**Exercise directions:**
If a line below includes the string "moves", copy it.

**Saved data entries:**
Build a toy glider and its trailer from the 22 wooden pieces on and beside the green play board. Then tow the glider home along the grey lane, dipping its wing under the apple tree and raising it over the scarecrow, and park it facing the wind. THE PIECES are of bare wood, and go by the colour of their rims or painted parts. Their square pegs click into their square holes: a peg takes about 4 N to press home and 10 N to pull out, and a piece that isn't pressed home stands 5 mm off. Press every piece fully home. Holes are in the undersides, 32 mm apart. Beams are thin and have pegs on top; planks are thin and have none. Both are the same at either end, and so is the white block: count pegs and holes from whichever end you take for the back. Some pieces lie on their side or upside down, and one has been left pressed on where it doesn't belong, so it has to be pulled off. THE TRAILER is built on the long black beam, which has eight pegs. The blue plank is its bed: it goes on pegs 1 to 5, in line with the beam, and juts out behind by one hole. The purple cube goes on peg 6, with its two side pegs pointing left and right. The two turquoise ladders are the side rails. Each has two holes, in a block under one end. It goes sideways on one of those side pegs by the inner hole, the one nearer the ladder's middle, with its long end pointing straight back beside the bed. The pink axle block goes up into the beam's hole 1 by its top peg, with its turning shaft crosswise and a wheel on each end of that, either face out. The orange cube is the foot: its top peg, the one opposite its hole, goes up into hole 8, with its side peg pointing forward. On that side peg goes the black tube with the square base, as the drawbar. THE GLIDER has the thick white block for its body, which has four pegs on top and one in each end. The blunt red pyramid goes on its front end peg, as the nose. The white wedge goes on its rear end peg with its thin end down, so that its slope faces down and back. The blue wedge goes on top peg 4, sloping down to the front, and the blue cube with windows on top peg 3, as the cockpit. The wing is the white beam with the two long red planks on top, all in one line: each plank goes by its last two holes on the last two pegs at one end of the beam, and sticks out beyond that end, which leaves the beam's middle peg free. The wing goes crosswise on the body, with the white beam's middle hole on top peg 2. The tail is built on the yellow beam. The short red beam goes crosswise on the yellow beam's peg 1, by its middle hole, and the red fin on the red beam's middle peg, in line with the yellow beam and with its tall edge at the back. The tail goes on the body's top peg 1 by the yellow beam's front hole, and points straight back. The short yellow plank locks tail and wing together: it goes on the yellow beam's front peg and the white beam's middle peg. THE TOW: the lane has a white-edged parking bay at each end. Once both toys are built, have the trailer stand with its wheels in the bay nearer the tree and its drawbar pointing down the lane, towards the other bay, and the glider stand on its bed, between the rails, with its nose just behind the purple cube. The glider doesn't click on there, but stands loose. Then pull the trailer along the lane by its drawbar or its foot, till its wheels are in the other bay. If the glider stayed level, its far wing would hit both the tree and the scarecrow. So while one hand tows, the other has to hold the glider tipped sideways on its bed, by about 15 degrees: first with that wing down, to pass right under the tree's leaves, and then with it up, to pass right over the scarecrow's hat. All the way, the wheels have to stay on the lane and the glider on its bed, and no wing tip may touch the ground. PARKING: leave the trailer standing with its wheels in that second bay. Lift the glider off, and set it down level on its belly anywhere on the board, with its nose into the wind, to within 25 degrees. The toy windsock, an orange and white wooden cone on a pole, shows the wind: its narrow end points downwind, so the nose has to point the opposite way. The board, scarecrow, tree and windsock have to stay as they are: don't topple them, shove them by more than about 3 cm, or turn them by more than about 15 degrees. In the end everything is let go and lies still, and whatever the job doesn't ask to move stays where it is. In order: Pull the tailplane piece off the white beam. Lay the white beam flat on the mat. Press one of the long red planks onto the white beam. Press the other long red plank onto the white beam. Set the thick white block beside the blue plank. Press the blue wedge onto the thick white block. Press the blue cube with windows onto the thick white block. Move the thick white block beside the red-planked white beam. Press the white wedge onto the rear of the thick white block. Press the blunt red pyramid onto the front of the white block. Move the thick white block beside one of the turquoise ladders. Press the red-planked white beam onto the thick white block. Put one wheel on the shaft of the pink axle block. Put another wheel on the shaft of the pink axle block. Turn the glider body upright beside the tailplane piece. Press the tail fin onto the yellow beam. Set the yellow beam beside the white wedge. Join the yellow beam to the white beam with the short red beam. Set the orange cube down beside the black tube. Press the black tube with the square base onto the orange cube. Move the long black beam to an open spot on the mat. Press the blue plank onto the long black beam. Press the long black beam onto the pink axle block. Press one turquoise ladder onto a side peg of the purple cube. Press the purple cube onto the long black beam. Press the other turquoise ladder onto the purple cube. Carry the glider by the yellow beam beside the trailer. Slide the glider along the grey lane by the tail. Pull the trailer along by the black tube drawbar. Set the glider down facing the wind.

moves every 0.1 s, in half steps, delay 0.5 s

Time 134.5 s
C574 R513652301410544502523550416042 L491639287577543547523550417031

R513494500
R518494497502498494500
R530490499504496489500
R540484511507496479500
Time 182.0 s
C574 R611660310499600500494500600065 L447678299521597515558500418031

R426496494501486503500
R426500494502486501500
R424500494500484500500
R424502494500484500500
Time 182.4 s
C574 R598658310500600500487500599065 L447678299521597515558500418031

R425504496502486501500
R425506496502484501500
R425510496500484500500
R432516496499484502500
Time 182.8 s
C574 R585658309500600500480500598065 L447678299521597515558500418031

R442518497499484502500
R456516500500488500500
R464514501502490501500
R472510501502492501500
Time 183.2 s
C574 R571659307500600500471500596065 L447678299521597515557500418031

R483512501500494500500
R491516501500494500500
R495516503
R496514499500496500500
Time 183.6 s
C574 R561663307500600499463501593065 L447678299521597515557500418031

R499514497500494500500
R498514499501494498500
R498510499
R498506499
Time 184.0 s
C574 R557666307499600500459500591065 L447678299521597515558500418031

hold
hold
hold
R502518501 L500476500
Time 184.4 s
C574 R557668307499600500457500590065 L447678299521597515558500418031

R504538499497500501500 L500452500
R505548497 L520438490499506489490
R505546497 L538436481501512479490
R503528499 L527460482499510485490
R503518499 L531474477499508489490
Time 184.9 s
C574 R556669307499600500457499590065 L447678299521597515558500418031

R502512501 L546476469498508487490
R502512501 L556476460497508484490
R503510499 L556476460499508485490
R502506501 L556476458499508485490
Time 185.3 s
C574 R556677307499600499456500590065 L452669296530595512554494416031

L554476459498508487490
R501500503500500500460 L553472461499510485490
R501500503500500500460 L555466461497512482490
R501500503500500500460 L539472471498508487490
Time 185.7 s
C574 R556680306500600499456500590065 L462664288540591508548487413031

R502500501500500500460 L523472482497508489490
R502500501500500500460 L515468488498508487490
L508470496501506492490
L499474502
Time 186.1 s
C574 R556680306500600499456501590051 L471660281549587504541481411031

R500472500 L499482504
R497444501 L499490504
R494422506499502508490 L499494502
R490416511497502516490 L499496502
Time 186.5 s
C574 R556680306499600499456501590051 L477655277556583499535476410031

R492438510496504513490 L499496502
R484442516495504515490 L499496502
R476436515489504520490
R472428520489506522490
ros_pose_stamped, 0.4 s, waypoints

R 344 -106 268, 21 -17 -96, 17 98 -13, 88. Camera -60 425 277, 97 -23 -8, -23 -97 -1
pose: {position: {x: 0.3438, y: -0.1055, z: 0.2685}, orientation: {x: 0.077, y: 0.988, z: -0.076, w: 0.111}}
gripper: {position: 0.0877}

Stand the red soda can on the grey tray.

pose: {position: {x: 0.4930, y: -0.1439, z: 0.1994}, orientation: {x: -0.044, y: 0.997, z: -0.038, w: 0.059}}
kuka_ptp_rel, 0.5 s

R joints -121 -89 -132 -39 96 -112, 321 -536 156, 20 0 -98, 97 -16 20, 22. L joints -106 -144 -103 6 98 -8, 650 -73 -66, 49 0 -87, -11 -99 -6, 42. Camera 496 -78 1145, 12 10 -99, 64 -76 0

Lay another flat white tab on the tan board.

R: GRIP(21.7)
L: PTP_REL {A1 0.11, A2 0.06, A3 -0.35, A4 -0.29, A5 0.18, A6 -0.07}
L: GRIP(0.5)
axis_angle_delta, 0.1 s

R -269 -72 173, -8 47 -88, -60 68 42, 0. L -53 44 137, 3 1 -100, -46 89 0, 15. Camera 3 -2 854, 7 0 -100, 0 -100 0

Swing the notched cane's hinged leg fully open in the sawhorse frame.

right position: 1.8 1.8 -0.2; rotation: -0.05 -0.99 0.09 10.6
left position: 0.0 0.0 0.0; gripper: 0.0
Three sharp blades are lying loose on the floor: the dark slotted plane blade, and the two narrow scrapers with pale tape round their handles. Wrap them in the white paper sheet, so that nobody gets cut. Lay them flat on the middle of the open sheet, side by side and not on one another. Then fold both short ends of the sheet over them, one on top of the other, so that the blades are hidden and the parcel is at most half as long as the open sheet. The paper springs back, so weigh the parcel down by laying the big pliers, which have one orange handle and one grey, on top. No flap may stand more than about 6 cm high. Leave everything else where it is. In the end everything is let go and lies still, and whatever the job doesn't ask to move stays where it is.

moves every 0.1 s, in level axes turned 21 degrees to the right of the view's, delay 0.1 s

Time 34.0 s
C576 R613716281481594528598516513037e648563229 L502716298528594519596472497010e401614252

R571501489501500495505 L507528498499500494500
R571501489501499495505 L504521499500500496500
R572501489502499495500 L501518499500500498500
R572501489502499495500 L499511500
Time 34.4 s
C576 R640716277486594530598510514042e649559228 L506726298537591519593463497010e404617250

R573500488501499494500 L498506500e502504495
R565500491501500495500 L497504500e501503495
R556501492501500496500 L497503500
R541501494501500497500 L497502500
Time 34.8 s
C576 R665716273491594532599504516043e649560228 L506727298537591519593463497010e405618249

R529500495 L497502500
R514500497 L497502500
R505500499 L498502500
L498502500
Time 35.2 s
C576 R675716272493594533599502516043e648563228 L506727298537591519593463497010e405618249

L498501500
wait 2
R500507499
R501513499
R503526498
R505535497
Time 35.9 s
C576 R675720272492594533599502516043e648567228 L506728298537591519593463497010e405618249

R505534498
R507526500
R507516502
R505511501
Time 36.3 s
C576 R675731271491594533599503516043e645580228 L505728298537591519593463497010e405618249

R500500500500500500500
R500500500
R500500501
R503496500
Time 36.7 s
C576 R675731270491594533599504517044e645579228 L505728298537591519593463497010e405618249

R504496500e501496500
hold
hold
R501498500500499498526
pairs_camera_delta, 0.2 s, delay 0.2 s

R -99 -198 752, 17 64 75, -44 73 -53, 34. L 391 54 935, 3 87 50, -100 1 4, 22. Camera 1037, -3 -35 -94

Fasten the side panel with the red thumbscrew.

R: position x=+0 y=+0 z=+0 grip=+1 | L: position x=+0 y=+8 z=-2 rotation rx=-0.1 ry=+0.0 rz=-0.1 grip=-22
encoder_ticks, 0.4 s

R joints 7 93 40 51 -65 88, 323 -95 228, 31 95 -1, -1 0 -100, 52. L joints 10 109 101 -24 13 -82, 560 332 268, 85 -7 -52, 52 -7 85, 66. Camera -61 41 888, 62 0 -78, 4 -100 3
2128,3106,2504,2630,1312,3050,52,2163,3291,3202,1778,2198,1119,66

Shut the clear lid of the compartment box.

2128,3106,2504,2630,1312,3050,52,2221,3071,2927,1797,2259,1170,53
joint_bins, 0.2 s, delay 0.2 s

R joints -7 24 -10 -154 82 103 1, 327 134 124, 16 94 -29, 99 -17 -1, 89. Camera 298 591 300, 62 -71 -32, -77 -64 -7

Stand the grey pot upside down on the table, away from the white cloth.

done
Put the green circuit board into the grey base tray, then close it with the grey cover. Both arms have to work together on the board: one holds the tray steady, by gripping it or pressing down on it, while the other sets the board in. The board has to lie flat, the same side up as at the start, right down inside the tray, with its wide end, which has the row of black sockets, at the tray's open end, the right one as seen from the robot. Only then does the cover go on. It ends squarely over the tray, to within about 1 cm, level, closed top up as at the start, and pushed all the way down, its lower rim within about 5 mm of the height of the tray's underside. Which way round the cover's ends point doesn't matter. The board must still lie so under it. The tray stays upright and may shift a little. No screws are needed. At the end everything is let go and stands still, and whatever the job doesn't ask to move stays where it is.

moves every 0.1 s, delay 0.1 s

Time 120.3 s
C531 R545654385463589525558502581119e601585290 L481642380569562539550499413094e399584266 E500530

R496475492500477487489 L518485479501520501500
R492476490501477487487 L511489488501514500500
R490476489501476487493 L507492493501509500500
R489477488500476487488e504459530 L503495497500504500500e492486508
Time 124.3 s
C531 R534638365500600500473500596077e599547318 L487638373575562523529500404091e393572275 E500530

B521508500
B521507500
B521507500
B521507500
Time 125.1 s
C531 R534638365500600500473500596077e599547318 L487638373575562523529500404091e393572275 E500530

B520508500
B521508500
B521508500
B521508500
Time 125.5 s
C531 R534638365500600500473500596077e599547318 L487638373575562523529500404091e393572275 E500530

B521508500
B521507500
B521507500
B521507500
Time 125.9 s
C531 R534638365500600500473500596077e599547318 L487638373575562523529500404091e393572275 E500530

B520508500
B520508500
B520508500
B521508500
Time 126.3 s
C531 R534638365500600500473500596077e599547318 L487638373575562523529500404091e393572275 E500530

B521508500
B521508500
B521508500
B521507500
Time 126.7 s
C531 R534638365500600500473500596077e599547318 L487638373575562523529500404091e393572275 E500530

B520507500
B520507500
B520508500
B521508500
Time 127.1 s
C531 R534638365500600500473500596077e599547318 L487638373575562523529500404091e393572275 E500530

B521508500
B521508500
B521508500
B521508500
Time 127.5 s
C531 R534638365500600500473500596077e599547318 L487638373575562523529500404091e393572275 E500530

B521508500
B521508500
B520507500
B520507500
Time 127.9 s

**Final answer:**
moves every 0.1 s, in half steps, delay 0.5 s
moves every 0.1 s, in level axes turned 21 degrees to the right of the view's, delay 0.1 s
moves every 0.1 s, delay 0.1 s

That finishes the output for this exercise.